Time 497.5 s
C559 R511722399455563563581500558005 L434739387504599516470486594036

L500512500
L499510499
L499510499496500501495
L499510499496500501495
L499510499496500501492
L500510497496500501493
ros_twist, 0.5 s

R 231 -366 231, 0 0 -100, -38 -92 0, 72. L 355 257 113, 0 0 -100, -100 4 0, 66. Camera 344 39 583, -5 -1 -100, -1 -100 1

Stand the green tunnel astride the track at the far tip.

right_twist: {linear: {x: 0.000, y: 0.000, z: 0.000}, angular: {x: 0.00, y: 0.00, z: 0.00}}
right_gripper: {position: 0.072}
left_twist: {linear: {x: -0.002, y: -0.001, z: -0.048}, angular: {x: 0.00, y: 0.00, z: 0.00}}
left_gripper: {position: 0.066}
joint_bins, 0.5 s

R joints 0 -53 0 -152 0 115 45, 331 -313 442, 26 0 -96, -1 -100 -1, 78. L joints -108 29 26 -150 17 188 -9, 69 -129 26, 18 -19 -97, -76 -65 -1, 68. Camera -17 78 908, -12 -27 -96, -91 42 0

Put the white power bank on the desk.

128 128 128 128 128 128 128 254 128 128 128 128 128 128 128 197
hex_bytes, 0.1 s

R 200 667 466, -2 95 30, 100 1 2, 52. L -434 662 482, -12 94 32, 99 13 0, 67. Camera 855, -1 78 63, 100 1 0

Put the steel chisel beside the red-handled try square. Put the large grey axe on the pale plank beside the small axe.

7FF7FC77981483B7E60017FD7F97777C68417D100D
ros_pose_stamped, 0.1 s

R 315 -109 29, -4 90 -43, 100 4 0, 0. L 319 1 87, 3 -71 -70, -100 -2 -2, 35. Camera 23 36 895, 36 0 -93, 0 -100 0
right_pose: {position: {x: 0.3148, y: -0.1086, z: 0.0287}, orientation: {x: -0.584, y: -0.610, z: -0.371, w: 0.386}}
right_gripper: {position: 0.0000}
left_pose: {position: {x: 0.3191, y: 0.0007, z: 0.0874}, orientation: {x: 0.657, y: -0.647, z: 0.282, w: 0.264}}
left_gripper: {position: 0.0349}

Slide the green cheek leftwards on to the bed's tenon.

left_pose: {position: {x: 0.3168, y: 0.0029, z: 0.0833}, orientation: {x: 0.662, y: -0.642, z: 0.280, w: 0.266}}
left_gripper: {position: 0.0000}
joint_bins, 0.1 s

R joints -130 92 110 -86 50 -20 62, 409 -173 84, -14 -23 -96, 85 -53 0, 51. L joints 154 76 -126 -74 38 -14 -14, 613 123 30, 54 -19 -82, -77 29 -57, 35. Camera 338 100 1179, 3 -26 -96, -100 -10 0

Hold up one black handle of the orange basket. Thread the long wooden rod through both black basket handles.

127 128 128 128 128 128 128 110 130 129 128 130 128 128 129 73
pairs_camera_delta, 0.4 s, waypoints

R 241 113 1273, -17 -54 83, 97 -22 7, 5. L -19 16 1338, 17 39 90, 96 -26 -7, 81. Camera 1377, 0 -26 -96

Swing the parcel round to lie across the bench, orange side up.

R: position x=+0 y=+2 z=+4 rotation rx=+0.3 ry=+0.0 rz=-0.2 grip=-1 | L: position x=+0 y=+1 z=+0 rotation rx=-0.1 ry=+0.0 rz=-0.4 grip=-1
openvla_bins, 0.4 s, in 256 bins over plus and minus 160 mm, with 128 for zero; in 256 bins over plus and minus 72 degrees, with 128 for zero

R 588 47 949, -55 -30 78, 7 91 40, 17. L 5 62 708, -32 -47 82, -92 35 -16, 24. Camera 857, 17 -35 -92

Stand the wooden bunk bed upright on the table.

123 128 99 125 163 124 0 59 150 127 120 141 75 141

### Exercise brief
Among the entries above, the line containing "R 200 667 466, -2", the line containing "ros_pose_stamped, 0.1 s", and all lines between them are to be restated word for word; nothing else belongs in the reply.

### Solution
R 200 667 466, -2 95 30, 100 1 2, 52. L -434 662 482, -12 94 32, 99 13 0, 67. Camera 855, -1 78 63, 100 1 0

Put the steel chisel beside the red-handled try square. Put the large grey axe on the pale plank beside the small axe.

7FF7FC77981483B7E60017FD7F97777C68417D100D
ros_pose_stamped, 0.1 s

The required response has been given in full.